In my lunch hour today I have been very pro-active and sent my cv off to an agency and applied for a couple of jobs as I also feel that I cant stay working for this company

TigerDrivesAgain Wed 05-Aug-09 22:35:52

what flowery said: some employers just don't realise that employment law applies to them too: especially small outfits like this where everything gets a bit personalised. If you've been there for 4 years you will know how to handle the politics of this: sometimes employers will be really embarrassed by their reactions, sometimes they do get harder in attitude because they've been caught out.

sadhoney Thu 06-Aug-09 10:38:51

I think they will take offence to my letter, and make life differcult at work but I feel I deserve to be treated better than this.

I also get the feeling that everyone at work know I have recieved a letter as management here aren't very discreet.

I am very scared now of doing the slightest mistake sad

sadhoney Thu 13-Aug-09 15:05:45

An update on my situation. Did the letter and handed to each director and then this morning, again in the middle of the office he said that he is going to stand by what he said and that he hopes there isnt going to be any mud slinging!!!!!!!!!!! hmm

So now I am working for people that think I am a liar and untrustworthy sad

I have always had excellent references.

Dont know where to go from here can anyone advise

flowerybeanbag Thu 13-Aug-09 15:27:51

Have they responded to your letter? Are they inviting you to a meeting to discuss it?

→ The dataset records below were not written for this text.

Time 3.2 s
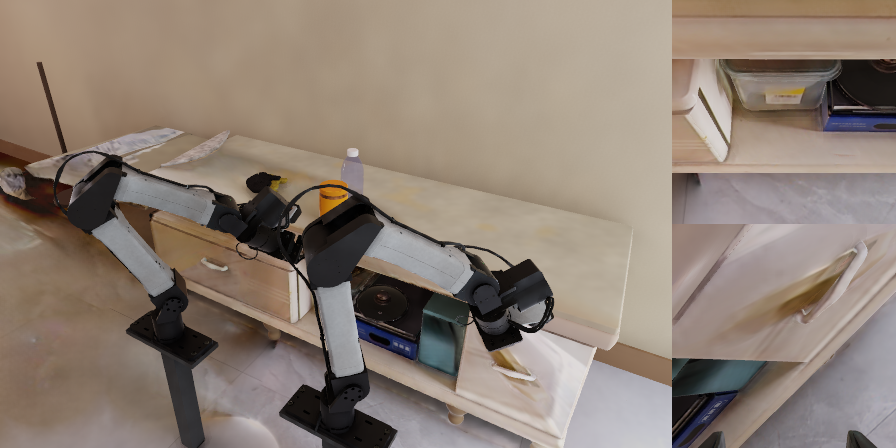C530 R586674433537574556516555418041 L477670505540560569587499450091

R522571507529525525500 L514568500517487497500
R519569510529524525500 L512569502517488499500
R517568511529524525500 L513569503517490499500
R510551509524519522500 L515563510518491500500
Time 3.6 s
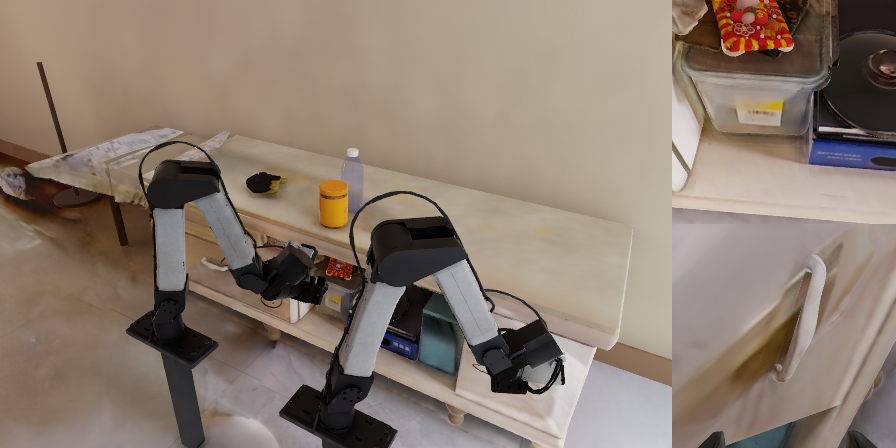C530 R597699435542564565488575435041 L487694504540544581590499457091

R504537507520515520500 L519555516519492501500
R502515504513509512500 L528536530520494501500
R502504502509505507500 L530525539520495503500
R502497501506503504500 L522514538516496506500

sadhoney Thu 13-Aug-09 19:08:11

No that was his response... thanks for the letter but I am standing by every word I put in it....and hopefully that there isnt going to be any mud slinging

No they havent asked me to a meeting to discuss it. He sent a email round cant really put on here as dont know if any one from work comes on.

What do i do now flowery i have been home from work crying my eyes out as I just feel so small sad

coolma Thu 13-Aug-09 19:23:48

ACAS are shit - spoke to them a couple of years ago when i was in a hideous postion with my ex employer and they were bored and extremely unhelpful...

coolma Thu 13-Aug-09 19:25:14

Have you tried the Cab, or an independant law cntre. they seem to be acting extremely illegally. There is a fab site called Iresign, which offers lots of accurate and constri=cutive advice.

coolma Thu 13-Aug-09 19:27:40

Constructive!!

www.i-resign.com/uk/home/

cupofteaplease Thu 13-Aug-09 19:27:41

ACAS were unhelpful when my husband received a written warning out of the blue. In is case, they had made it clear that they were looking for a way to sack him (this was confirmed by the fact that they had recruited somebody else on the alternate shift and were training him up to do dh's job for less pay hmm). ACAS advised that dh should jump or wait to be pushed... he chose to jump.

sadhoney Thu 13-Aug-09 19:29:08

The email he sent was to every one

thanks coolma will have a look, i just feel so stressed and like i am being bullied but i just dont want to walk out as a single mother....

Jujubean77 Thu 13-Aug-09 19:38:29

This sounds very sus to me - almost like they want you out and is having the desired effect. DO NOT walk out please. They have no right to fire you as they have breeched employment law so don't let them intimidate you out.

That is a ridiculous reason for a Warning and that is totally illegal not to have a meeting at presentation to discuss it.

Can the citizen advice beareau help? Can you think of any reason why they would want you to leave?